Alessandro Maggiori (30 January 1764 – 1834) was one of the most important collectors of old drawings of the greatest masters in the 19th century.

Maggiori was born in Fermo to count Annibale Maggiori (1731-1809) and countess Anna Rosa Sciarra (1747-1815), in their historic family house.

He began his studies at the College Campana of Osimo where among his classmates was Annibale della Genga, who was to become Pope Leo XII. He continued his studies at the prestigious college Montalto in Bologna where he began to cultivate his passion for art. After completing his legal studies at the University of Bologna, he worked with the famous jurist Cavalier Luigi Salina alternating his work as a lawyer with the study of the fine arts which became a passion for collecting, making it one of the predominant collections in Italy in the nineteenth century.

Maggiori moved to Rome in 1798, where he exploited the teachings of Domenico Corvi after which he lived in Fermo and retired in Sant'Elpidio a Mare, in the hunting lodge known as "The Castellano Mansion".

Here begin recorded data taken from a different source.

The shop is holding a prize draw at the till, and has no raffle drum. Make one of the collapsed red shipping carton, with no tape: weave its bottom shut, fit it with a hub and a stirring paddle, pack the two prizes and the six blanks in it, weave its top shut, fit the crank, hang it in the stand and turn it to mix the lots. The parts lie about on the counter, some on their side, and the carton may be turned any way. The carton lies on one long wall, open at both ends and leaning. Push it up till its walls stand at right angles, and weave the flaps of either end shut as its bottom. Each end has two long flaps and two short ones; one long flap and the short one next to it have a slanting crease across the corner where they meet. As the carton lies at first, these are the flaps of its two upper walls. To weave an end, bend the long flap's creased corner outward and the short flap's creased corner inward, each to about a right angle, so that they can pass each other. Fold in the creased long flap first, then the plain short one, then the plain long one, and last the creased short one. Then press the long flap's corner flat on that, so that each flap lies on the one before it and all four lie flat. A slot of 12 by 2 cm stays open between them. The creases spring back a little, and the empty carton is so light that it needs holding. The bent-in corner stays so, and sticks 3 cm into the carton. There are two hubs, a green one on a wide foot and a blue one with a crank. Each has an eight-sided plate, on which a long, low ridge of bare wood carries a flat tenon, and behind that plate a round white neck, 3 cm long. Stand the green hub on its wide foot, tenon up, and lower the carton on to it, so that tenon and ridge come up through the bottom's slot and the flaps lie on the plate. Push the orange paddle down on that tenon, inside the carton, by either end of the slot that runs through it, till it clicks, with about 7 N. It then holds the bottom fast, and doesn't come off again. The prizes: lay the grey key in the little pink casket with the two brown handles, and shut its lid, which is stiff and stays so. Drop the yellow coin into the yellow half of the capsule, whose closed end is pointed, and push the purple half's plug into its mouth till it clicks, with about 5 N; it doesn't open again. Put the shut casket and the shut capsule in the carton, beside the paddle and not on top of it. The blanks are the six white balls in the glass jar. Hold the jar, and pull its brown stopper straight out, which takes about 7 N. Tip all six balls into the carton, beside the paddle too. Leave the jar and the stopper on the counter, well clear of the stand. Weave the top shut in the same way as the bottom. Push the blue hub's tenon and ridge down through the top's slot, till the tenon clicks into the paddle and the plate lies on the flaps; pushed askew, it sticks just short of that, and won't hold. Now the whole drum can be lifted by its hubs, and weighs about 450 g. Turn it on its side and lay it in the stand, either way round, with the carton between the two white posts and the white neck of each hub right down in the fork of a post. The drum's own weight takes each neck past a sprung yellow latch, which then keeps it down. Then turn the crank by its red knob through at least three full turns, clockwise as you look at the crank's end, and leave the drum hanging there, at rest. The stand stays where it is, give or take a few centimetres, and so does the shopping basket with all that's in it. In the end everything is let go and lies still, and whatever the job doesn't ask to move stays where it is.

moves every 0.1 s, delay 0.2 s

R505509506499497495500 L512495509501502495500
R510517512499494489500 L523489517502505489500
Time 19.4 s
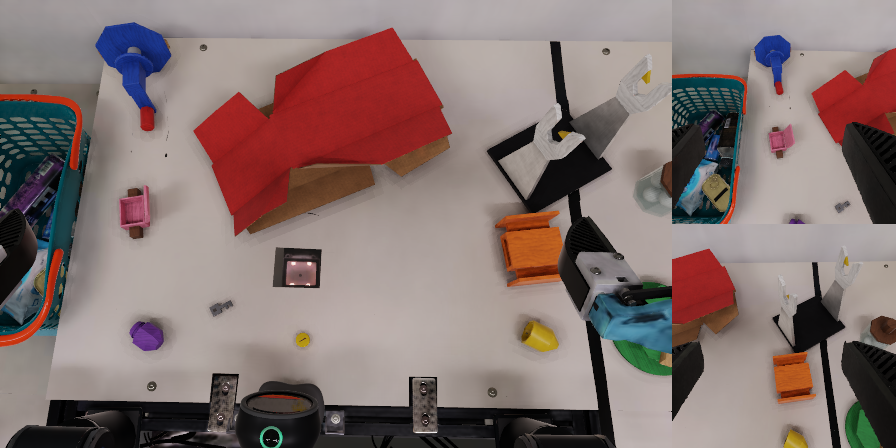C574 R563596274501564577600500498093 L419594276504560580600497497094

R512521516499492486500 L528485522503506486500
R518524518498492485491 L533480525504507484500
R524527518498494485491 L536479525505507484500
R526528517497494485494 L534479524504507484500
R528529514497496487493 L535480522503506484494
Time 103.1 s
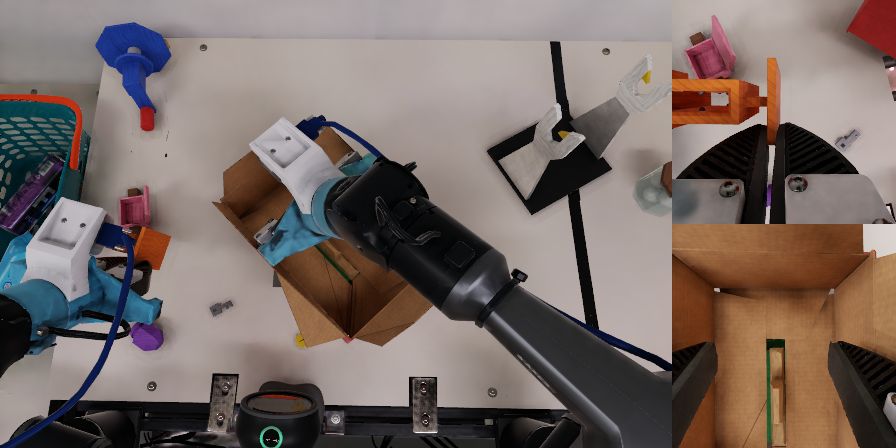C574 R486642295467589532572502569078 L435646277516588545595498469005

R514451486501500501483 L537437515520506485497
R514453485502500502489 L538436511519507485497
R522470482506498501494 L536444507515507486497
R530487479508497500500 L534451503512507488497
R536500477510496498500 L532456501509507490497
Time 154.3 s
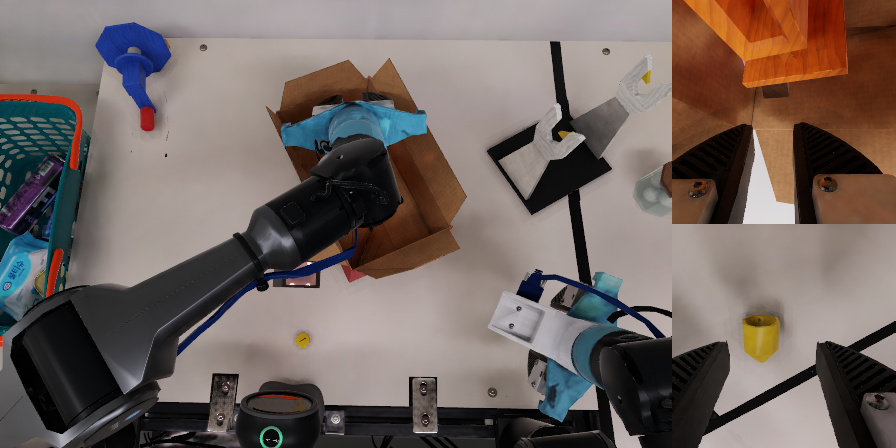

Maggiori was a proponent of liberal orientation. He published several works on the basis of a criterion of utility, including several treatises on agronomy and the first modern edition of the Rime commented by Michelangelo Buonarroti (1817), The Dialogue around the life and work of architect Sebastiano Serlio of Bologna (1824), The artistic guide of the city of Ancona and Loreto (1832), and indications of the stranger paintings, sculptures, architecture and other features which can be seen today inside the sacrosanct basilica of Loreto and other parts of the city (1824) and the proverbs and sayings collection sententious (1833).

He was an art critic (published criticism to the works of Roman artists in the newspaper Il Capriccio) and was a collector of antique designs, which at his death, in 1834, were collected in the "Center Alessandro Maggiori".